Nine-hour X-ray quasi-periodic eruptions from a low-mass black hole galactic nucleus

Miniutti, G., Saxton, R. D., Giustini, M., Alexander, K. D., Fender, R. P., Heywood, I., Monageng, I., Coriat, M., Tzioumis, A. K., Read, A. M., Agis González, B. 2019. Nine-hour X-ray quasi-periodic eruptions from a low-mass black hole galactic nucleus. Nature 573, 7774 DOI: 10.1038/s41586-019-1556-x

In the past two decades, high-amplitude electromagnetic outbursts have been detected from dormant galaxies and often attributed to the tidal disruption of a star by the central black hole(1,2). X-ray emission from the Seyfert 2 galaxy GSN 069 (2MASX J01190869-3411305) at a redshift of z = 0.018 was first detected in July 2010 and implies an X-ray brightening by a factor of more than 240 over ROSAT observations performed 16 years earlier(3,4).

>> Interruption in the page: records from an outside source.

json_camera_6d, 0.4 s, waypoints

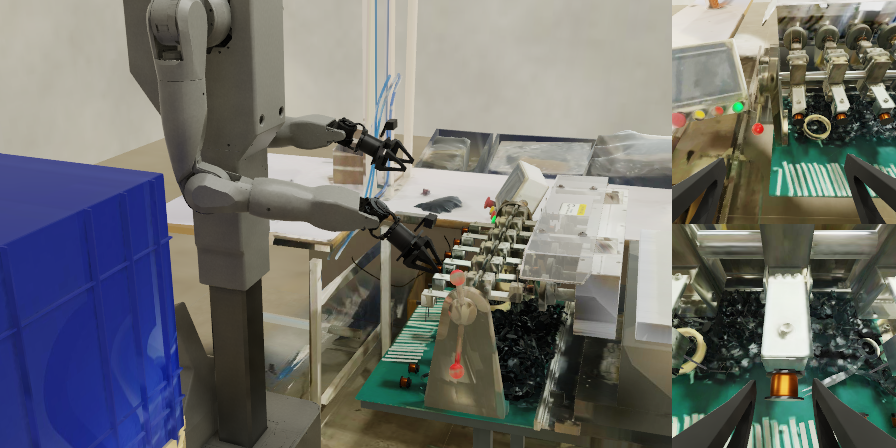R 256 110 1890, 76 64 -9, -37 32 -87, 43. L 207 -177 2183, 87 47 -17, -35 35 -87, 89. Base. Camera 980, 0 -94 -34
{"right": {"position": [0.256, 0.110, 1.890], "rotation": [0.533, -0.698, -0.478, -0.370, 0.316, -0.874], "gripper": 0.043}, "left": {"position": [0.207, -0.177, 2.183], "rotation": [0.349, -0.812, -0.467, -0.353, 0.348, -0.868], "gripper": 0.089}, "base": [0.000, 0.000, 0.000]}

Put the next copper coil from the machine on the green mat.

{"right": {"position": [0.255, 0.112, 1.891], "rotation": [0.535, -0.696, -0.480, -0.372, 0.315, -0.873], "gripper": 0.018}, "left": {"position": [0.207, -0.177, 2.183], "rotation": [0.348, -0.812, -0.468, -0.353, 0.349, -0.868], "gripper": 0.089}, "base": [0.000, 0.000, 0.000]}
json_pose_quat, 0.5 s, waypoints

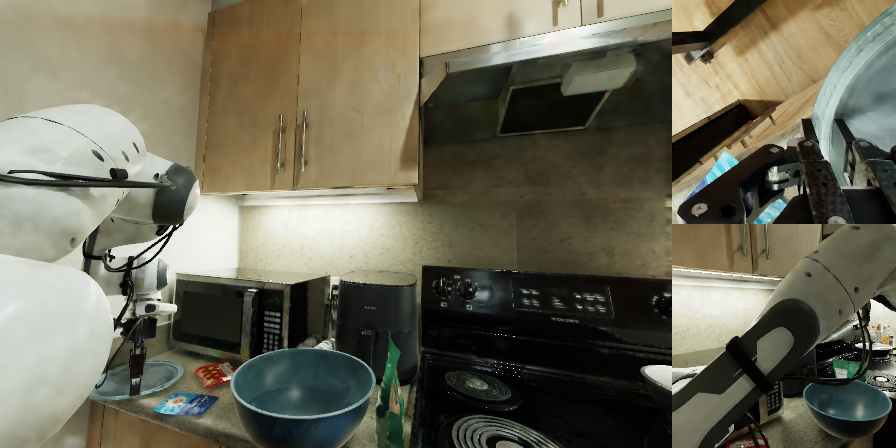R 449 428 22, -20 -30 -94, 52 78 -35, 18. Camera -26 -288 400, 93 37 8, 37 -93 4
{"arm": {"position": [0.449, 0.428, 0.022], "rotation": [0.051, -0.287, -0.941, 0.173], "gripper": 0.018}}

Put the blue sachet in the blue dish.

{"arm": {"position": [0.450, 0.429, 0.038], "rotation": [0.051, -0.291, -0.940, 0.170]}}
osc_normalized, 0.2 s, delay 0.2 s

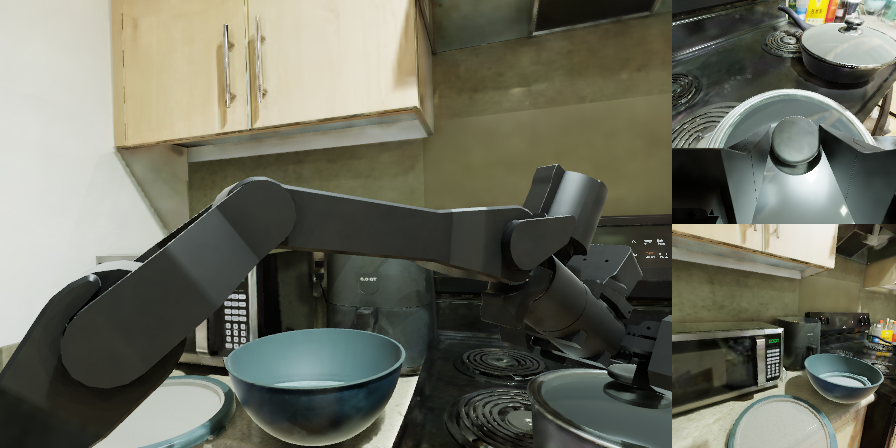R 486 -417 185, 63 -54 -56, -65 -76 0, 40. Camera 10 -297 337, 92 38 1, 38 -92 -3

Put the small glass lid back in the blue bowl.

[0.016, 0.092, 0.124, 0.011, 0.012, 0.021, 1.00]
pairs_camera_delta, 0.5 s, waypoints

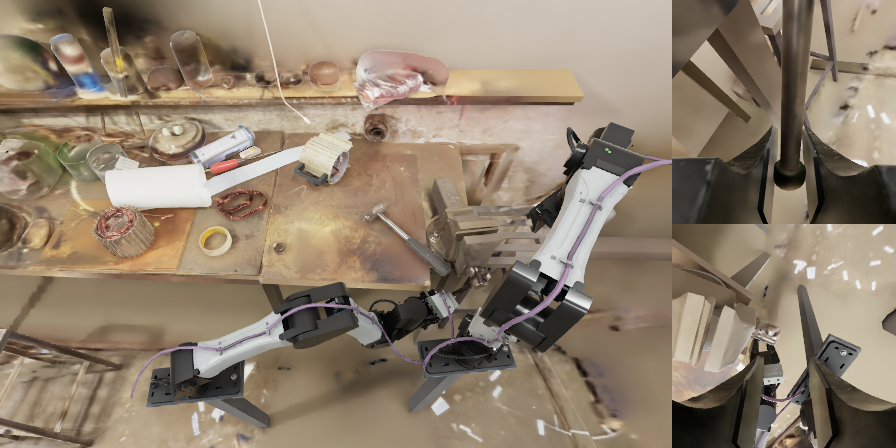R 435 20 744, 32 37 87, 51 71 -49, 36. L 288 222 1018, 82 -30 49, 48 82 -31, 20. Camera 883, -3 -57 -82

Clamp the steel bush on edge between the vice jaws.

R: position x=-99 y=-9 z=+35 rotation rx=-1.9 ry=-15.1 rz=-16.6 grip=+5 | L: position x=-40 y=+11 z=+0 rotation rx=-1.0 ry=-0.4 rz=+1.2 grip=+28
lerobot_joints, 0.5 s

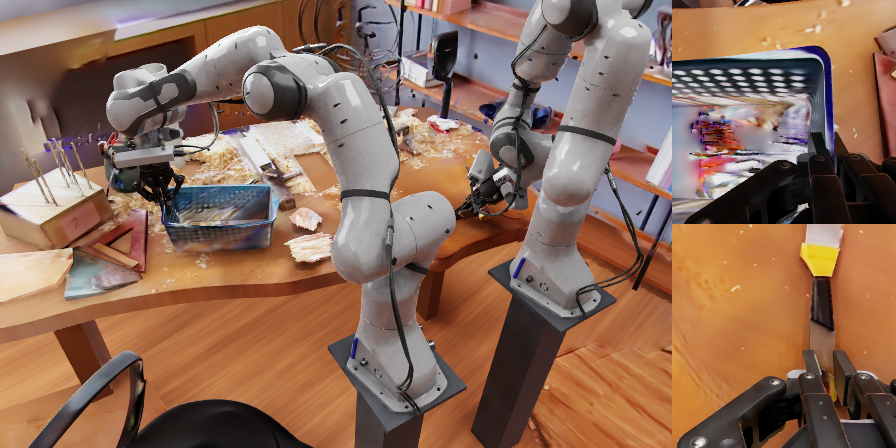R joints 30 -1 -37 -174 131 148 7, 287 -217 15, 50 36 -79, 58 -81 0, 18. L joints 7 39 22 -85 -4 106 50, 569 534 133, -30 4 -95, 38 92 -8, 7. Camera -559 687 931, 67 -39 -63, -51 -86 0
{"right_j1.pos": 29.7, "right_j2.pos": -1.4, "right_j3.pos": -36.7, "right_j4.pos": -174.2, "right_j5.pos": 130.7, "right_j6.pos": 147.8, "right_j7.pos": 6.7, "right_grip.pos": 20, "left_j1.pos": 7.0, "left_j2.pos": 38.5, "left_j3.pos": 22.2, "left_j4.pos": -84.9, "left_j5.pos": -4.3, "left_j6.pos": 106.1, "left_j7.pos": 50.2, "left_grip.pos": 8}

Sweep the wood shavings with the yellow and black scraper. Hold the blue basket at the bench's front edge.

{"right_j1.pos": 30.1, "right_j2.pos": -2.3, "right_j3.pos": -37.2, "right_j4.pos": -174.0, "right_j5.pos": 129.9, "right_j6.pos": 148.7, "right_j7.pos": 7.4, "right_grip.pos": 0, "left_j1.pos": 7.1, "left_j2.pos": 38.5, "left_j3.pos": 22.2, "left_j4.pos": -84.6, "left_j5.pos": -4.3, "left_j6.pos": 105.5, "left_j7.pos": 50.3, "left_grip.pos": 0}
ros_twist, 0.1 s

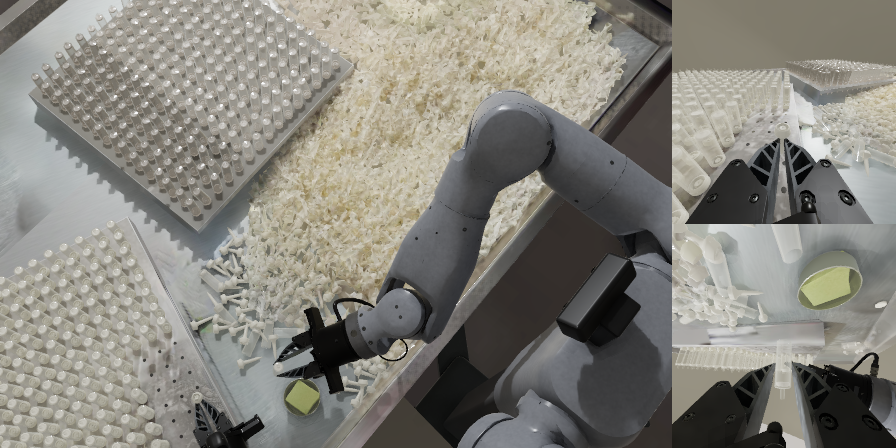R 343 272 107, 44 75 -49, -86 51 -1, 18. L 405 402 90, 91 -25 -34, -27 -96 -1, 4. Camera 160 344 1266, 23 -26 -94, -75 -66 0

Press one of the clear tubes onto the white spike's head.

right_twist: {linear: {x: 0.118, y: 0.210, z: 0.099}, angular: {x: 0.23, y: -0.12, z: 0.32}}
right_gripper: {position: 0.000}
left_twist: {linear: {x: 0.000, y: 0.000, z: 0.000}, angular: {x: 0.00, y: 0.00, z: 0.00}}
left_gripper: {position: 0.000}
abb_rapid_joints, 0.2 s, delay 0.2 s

The emission has smoothly decayed over time since 2010, possibly indicating a long-lived tidal disruption event(5). The X-ray spectrum is ultra-soft and can be described by accretion disk emission with luminosity proportional to the fourth power of the disk temperature during long-term evolution. Here we report observations of quasi-periodic X-ray eruptions from the nucleus of GSN 069 over the course of 54 days, from December 2018 onwards. During these eruptions, the X-ray count rate increases by up to two orders of magnitude with an event duration of just over an hour and a recurrence time of about nine hours. These eruptions are associated with fast spectral transitions between a cold and a warm phase in the accretion flow around a low-mass black hole (of approximately 4 x 10(5) solar masses) with peak X-ray luminosity of about 5 x 10(42) erg per second. The warm phase has kT (where T is the temperature and k is the Boltzmann constant) of about 120 electronvolts, reminiscent of the typical soft-X-ray excess, an almost universal thermal-like feature in the X-ray spectra of luminous active nuclei(6-8). If the observed properties are not unique to GSN 069, and assuming standard scaling of timescales with black hole mass and accretion properties, typical active galactic nuclei with higher-mass black holes can be expected to exhibit high-amplitude optical to X-ray variability on timescales as short as months or years(9).